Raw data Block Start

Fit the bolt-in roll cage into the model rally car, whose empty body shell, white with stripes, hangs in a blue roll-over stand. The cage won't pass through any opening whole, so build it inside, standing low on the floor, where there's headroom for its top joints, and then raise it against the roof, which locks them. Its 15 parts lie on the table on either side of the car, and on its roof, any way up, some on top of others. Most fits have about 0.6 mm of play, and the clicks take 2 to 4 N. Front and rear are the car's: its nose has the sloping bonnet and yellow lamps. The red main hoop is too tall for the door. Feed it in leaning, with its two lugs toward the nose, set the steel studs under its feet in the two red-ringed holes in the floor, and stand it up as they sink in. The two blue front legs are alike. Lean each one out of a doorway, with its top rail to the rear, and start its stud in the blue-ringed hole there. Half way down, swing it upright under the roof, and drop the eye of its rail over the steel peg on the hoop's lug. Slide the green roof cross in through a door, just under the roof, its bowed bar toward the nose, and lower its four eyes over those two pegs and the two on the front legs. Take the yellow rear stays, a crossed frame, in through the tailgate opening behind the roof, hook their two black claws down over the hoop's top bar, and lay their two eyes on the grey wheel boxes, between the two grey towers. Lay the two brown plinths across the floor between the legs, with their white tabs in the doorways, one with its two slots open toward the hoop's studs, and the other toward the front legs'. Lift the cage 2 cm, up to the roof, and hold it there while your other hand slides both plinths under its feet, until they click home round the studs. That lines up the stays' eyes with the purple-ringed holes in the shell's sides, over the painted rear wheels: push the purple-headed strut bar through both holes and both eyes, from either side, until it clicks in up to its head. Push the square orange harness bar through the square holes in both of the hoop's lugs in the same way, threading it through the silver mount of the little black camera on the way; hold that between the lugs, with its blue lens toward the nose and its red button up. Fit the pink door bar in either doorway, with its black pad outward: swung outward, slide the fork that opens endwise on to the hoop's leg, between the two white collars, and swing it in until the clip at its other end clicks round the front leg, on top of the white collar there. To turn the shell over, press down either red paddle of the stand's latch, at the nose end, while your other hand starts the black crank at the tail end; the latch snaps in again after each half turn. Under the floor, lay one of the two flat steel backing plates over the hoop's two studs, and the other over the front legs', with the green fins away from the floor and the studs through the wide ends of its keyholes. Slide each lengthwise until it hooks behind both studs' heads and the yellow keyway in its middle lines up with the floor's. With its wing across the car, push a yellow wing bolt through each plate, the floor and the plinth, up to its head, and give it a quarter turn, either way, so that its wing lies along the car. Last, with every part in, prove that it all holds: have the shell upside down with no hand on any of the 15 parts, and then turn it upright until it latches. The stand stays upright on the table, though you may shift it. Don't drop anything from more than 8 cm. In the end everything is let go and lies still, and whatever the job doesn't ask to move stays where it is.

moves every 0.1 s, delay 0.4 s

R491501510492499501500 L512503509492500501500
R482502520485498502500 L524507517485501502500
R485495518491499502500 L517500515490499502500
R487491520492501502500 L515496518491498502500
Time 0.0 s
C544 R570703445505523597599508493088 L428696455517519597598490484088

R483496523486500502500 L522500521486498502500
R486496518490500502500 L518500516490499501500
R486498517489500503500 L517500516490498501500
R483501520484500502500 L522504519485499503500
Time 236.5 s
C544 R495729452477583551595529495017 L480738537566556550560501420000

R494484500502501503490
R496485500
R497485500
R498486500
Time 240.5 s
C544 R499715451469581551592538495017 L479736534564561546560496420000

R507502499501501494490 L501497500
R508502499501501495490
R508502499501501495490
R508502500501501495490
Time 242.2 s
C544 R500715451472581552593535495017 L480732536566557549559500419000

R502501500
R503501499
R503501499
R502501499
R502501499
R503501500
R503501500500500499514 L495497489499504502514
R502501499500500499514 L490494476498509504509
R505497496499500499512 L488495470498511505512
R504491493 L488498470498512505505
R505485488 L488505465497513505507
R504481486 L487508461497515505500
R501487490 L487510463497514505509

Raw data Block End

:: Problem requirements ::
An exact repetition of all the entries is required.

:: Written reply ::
Fit the bolt-in roll cage into the model rally car, whose empty body shell, white with stripes, hangs in a blue roll-over stand. The cage won't pass through any opening whole, so build it inside, standing low on the floor, where there's headroom for its top joints, and then raise it against the roof, which locks them. Its 15 parts lie on the table on either side of the car, and on its roof, any way up, some on top of others. Most fits have about 0.6 mm of play, and the clicks take 2 to 4 N. Front and rear are the car's: its nose has the sloping bonnet and yellow lamps. The red main hoop is too tall for the door. Feed it in leaning, with its two lugs toward the nose, set the steel studs under its feet in the two red-ringed holes in the floor, and stand it up as they sink in. The two blue front legs are alike. Lean each one out of a doorway, with its top rail to the rear, and start its stud in the blue-ringed hole there. Half way down, swing it upright under the roof, and drop the eye of its rail over the steel peg on the hoop's lug. Slide the green roof cross in through a door, just under the roof, its bowed bar toward the nose, and lower its four eyes over those two pegs and the two on the front legs. Take the yellow rear stays, a crossed frame, in through the tailgate opening behind the roof, hook their two black claws down over the hoop's top bar, and lay their two eyes on the grey wheel boxes, between the two grey towers. Lay the two brown plinths across the floor between the legs, with their white tabs in the doorways, one with its two slots open toward the hoop's studs, and the other toward the front legs'. Lift the cage 2 cm, up to the roof, and hold it there while your other hand slides both plinths under its feet, until they click home round the studs. That lines up the stays' eyes with the purple-ringed holes in the shell's sides, over the painted rear wheels: push the purple-headed strut bar through both holes and both eyes, from either side, until it clicks in up to its head. Push the square orange harness bar through the square holes in both of the hoop's lugs in the same way, threading it through the silver mount of the little black camera on the way; hold that between the lugs, with its blue lens toward the nose and its red button up. Fit the pink door bar in either doorway, with its black pad outward: swung outward, slide the fork that opens endwise on to the hoop's leg, between the two white collars, and swing it in until the clip at its other end clicks round the front leg, on top of the white collar there. To turn the shell over, press down either red paddle of the stand's latch, at the nose end, while your other hand starts the black crank at the tail end; the latch snaps in again after each half turn. Under the floor, lay one of the two flat steel backing plates over the hoop's two studs, and the other over the front legs', with the green fins away from the floor and the studs through the wide ends of its keyholes. Slide each lengthwise until it hooks behind both studs' heads and the yellow keyway in its middle lines up with the floor's. With its wing across the car, push a yellow wing bolt through each plate, the floor and the plinth, up to its head, and give it a quarter turn, either way, so that its wing lies along the car. Last, with every part in, prove that it all holds: have the shell upside down with no hand on any of the 15 parts, and then turn it upright until it latches. The stand stays upright on the table, though you may shift it. Don't drop anything from more than 8 cm. In the end everything is let go and lies still, and whatever the job doesn't ask to move stays where it is.

moves every 0.1 s, delay 0.4 s

R491501510492499501500 L512503509492500501500
R482502520485498502500 L524507517485501502500
R485495518491499502500 L517500515490499502500
R487491520492501502500 L515496518491498502500
Time 0.0 s
C544 R570703445505523597599508493088 L428696455517519597598490484088

R483496523486500502500 L522500521486498502500
R486496518490500502500 L518500516490499501500
R486498517489500503500 L517500516490498501500
R483501520484500502500 L522504519485499503500
Time 236.5 s
C544 R495729452477583551595529495017 L480738537566556550560501420000

R494484500502501503490
R496485500
R497485500
R498486500
Time 240.5 s
C544 R499715451469581551592538495017 L479736534564561546560496420000

R507502499501501494490 L501497500
R508502499501501495490
R508502499501501495490
R508502500501501495490
Time 242.2 s
C544 R500715451472581552593535495017 L480732536566557549559500419000

R502501500
R503501499
R503501499
R502501499
R502501499
R503501500
R503501500500500499514 L495497489499504502514
R502501499500500499514 L490494476498509504509
R505497496499500499512 L488495470498511505512
R504491493 L488498470498512505505
R505485488 L488505465497513505507
R504481486 L487508461497515505500
R501487490 L487510463497514505509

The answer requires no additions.